As I am focusing on monitoring subject, I was wondering if it is possible to set alarm based on prediction instead of simple thresholds. Dynatrace has predictive anomaly detection feature, but in this blog, I want to test if on-premises solution could help on this. We will see what Prometheus is capable of.

Alarm and Threshold

When we set up monitoring on an IT system, we usually think of thresholds. These are nice and easy to understand as we are used to it. For example, trigger a major event when partition occupancy reached 90%. Based on experience, we can fine tune this be warn at the right moment. Unfortunately, in some situations having a static threshold is not the best solution.

predict_linear

predict_linear is a query function provided by Prometheus which requires two arguments:

  • a range-vector
  • a time in seconds to predict what value will be

Based on the range-vector, it will find the line that could, as precise as possible, predicts the next values (more information here).

Let’s take node_filesystem_free_bytes gauge as example. I am running in background the following script to fill the partition slowly (1 MB every second):

for i in {0..100000}; do echo $i; fallocate -l 1m file${i};sleep 1;done

After almost an hour, I am seeing this when I plot node_filesystem_free_bytes{mountpoint="/",job="node"}:

Of course, such a linear pattern does not reflect what we are seeing in a more real scenario, but this will help to confirm predict_linear function works.

Now, we can add another query in Grafana:

predict_linear(node_filesystem_free_bytes{mountpoint="/",job="node"}[1h],3600)

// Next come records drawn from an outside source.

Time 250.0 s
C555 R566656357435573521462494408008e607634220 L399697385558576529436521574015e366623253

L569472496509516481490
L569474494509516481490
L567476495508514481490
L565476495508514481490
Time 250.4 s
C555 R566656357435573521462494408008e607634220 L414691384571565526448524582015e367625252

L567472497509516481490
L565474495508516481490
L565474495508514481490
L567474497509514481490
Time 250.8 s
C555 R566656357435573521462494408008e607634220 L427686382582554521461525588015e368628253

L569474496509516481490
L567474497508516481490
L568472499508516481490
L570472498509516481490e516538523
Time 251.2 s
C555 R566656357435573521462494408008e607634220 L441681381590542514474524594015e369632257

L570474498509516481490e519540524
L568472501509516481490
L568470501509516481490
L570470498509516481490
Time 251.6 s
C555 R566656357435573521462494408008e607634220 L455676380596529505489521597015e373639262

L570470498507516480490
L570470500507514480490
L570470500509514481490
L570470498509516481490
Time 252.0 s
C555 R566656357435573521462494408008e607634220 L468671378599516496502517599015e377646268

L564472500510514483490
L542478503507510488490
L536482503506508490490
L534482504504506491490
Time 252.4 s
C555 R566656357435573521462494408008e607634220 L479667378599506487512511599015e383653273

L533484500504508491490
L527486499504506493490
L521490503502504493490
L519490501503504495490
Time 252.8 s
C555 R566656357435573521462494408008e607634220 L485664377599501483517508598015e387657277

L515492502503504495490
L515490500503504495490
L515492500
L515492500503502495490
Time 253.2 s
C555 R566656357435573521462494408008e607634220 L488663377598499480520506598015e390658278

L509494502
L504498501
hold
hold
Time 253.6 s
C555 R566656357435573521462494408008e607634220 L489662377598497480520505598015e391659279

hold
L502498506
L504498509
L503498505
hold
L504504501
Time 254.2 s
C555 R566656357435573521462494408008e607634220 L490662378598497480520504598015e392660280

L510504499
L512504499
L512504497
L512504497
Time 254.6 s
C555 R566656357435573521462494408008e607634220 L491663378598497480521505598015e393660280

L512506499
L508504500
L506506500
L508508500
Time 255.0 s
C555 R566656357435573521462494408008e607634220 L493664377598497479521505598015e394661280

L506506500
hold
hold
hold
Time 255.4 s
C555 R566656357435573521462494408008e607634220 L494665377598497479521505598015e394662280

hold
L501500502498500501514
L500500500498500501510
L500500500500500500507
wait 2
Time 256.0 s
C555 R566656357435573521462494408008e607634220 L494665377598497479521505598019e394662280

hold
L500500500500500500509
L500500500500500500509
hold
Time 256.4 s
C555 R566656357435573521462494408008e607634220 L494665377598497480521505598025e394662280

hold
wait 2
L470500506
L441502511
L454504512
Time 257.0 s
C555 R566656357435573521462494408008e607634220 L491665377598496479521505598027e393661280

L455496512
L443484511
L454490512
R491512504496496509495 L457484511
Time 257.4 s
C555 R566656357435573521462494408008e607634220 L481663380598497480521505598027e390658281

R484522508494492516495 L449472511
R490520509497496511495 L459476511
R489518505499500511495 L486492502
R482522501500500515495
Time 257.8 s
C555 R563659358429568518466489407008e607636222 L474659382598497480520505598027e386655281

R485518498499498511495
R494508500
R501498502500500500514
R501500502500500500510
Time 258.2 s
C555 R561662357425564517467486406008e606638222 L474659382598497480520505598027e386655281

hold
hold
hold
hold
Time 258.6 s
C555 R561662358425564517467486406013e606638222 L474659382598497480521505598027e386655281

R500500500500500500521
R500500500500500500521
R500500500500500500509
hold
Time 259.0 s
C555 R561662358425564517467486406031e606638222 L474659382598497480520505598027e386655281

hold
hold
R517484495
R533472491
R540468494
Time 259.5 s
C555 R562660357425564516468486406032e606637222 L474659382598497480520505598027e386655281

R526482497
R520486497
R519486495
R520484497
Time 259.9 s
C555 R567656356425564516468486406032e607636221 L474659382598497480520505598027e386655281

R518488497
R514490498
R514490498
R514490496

1h means we are gathering a range-vector data of 1 hour; thus it will be able to forecast 1 hour after current time. 3600 is the number of seconds after the current time to compute forecast value.

Screenshot taken at 13:45.

In yellow, we can see the predicted value in 1 hour (3600 seconds). If we compare predicted value 1 hour ago (yes, it sounds stupid) and current value we can see it matches:

Screenshot taken at 13:50.

Now, to display future data, we simply need to modify time range To field:

Which will show following graph:

Screenshot taken at 14:00.

It shows that free space prediction is 110 GB in 1 hour. Let’s do some math to check:

Current occupancy is 113 GB. The script is filling at the rate of 3,6 GB/h (1 MB/s => 60 MB/min => 3600 MB/h), so we are good.

Going Further in Future

That’s interesting, but how would knowing the occupancy rate one hour in the future help me anyhow?

Let’s create another query on 1 day:

predict_linear(node_filesystem_free_bytes{mountpoint="/",job="node"}[24h],86400)
Screenshot taken at 14:15.

If I move the mouse over the Predict 1d curve, I will notice that at a point in time, it will be a negative value. As you know available disk space can’t be a negative value which means that if I do not take any preventive measure, the partition will be full on the next day around 23:00.

Turn this into an Alert

The idea is to get alerted whenever the prediction in next 24 hours will reach 0. So, the alert expression uses previous query result is less than 0.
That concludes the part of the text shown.